Date: Wed, 10 Oct 2001 22:32:22 GMT
From: clintp@geeksalad.org (Clinton A. Pierce)
Subject: Re: Optimizing lookup in hash of regexps
Message-Id: <W%3x7.160660$K6.76730750@news2>

[Posted and mailed]

In article <87d73v9re1.fsf@powerhouse.boogie.cx>,
	Matt Christian <mattc@visi.com> writes:
> I have a Perl program that looks up data by matching against a hash of
> regexps (regular expressions) as follows:
> ============================ CUT & PASTE ============================
> [ HACK HACK HACK ]
> ============================ CUT & PASTE ============================

For starters, pre-compiling all those regexes saves a helluva lot of time.
Without changing your algorithm a lot:

my %lookupTable_precomp = (
  '1122'        => [ 'a value', qr/1122/ ],
  '2308'        => [ 'beta', qr/2308/ ],
  '[0-9]?99990' => [ 'read this', qr/[0-9]?99990/ ],
  '.*ERV'       => [ 'a value', qr/.*ERV/ ],
  '[a-z][0-9]+' => [ 'read this', qr/[a-z][0-9]+/],
  'ABCZ.+'      => [ 'alphabet', qr/ABCZ.+/ ],
  '.*random'    => [ 'beta', qr/.*random/ ],
);
sub lookup_pre {
  my $datum = shift;
  my $lookupTable = shift;
  my ($key, $result);
  foreach $key (keys %{ $lookupTable }) {
    if ($datum =~ /$lookupTable->{$key}->[1]/) {
      $result = $lookupTable->{$key}->[0];
      last;
    }
  }
  return $result;
}

PS: Style nit: I despise the re-use of %lookupTable and $lookupTable as
a variable name there.  Now, using this as a test wrapper:

use Benchmark;
my $result;
@data=map { @data } (0..100);  # NEED MORE DATA!!
timethese(10, {
        original => sub {
                        foreach $datum (@data) {
                                $result=lookup($datum, \%lookupTable);
                        }
                },
        precompiled => sub {
                        foreach $datum (@data) {
                                $result=lookup_pre($datum, \%lookupTable_precomp);
                        }
                }
})


This gets you:
  original:  3 wallclock secs ( 3.31 usr +  0.00 sys =  3.31 CPU) @  3.02/s (n=10)
precompiled:  1 wallclock secs ( 0.92 usr +  0.00 sys =  0.92 CPU) @ 10.87/s (n=10)

Which is a pretty snazzy improvement without really trying.

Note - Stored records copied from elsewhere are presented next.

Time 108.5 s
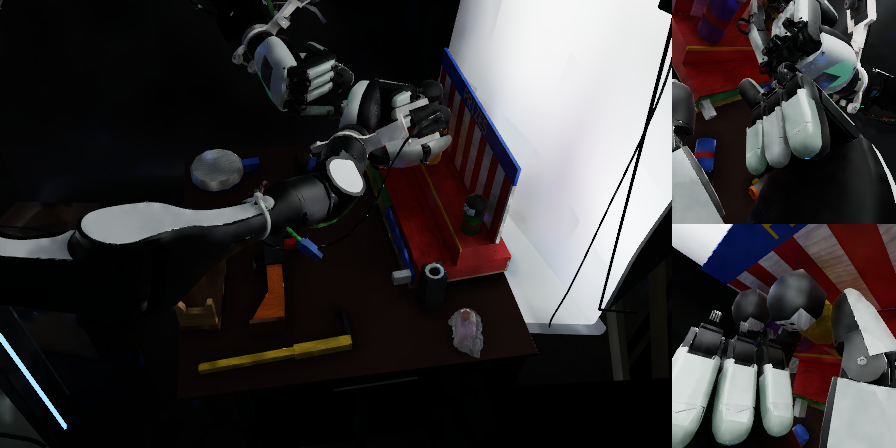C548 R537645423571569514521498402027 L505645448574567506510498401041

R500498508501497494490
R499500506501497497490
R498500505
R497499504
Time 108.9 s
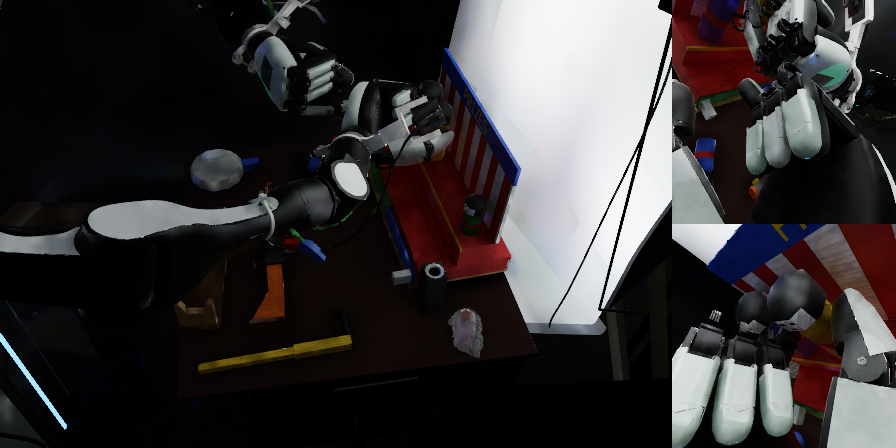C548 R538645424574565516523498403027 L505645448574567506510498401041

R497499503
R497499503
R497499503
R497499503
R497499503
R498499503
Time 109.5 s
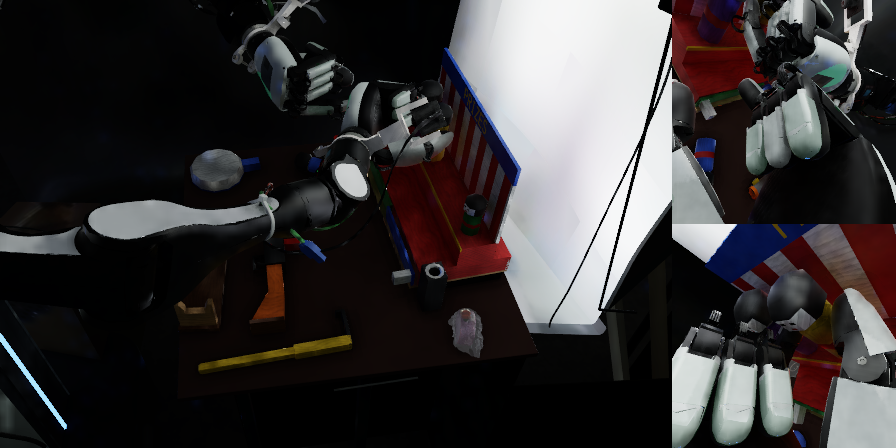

Turning the table inside out like this:

	use re 'eval';
	my @foo=();
	my @names=();
	my $r=0;
	for (keys %lookupTable) {
		push(@foo, "((?{\$a=$r})$_)");
		push(@names, $lookupTable{$_});
		$r++;
	}
	$r=join("|", @foo);  $r=qr/$r/;
	# Creates:
	# /((?{$a=1})foo)|((?{$a=2})bar)|...../

	sub lookup_long {
		my $datum=shift;
		if ($datum =~ /$r/) {
			return $names[$a];
		}
		return;
	}

Gave similar improvements and might perform even better depending on your
particular balance of data and regexes.



PS
Question: Is there ever a chance of having more than one key match a given
piece of data?  Since the keys are retrieved semi-randomly, is that considered
a bug?
-- 
    Clinton A. Pierce            Teach Yourself Perl in 24 Hours  *and*
  clintp@geeksalad.org                Perl Developer's Dictionary
"If you rush a Miracle Man,     for details, see http://geeksalad.org     
	you get rotten Miracles." --Miracle Max, The Princess Bride


------------------------------

Date: Thu, 11 Oct 2001 02:04:23 +0200
From: "Markus Dehmann" <markus.cl@gmx.de>
Subject: Re: Optimizing lookup in hash of regexps:  15 times faster
Message-Id: <9q2nrc$le54h$1@ID-101658.news.dfncis.de>

--- Original Message -----
From: "Matt Christian" <mattc@visi.com>
Newsgroups: comp.lang.perl.misc
Sent: Wednesday, October 10, 2001 10:22 PM
Subject: Optimizing lookup in hash of regexps


> Hi,
>
> I have a Perl program that looks up data by matching against a hash of
> regexps (regular expressions) as follows:
> ...


Hi,

I have a good advice for you: don't store your data separately in a hash! I
did some experiments with Benchmark.pm.
I let your code run 10000 times and it took 29 secs. Without storing the
data in hash it took only 2 secs!

If you want a fast script leave out the lookup function and the lookup hash.
Just use primitive if/else statements. Below comes the 2-secs-version. You
can generate such a code automatically from your regexps if you want. Then,
you can always care for your regexps in a separate file and produce a fast
code with if/else automatically from it.

Markus.

============================ CUT & PASTE ============================
 my $datum;
 foreach $datum (@data) {
   print "datum = '$datum'\t";

  my $result;
  # Try to match the current regexp against the datum

  if ($datum =~ /1122/){
     $result = 'a value';}
  elsif ($datum =~ /2308/){
     $result = 'beta';}
  elsif ($datum =~ /[0-9]?99990/){
   $result = 'read this';}
  elsif ($datum =~ /.*ERV/){
    $result = 'a value';}
  elsif ($datum =~ /[a-z][0-9]+/){
   $result = 'read this';}
  elsif ($datum =~ /ABCZ.+/){
   $result = 'alphabet';}
  elsif ($datum =~ /.*random/){
     $result = 'beta';}

   if (defined($result)) {
 print "result = '$result'";
   } else {
  print "NO MATCH!";
   }
   print "\n";
 }


}






------------------------------

Date: 10 Oct 2001 15:52:09 -0700
From: ssa1701@yahoo.co.uk (shaz)
Subject: Re: Pattern Matching
Message-Id: <23e71812.0110101452.7ce04da4@posting.google.com>

I want to test for the occurance of a particular string within a hash.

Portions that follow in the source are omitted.